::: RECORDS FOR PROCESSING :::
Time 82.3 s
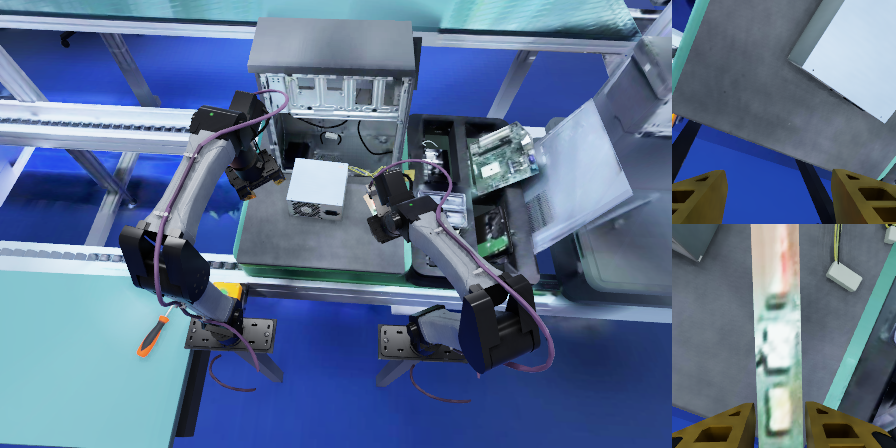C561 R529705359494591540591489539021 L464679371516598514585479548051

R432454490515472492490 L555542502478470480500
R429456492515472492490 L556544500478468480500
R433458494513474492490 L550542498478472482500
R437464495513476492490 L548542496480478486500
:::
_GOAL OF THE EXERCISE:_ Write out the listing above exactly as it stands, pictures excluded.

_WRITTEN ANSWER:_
Time 82.3 s
C561 R529705359494591540591489539021 L464679371516598514585479548051

R432454490515472492490 L555542502478470480500
R429456492515472492490 L556544500478468480500
R433458494513474492490 L550542498478472482500
R437464495513476492490 L548542496480478486500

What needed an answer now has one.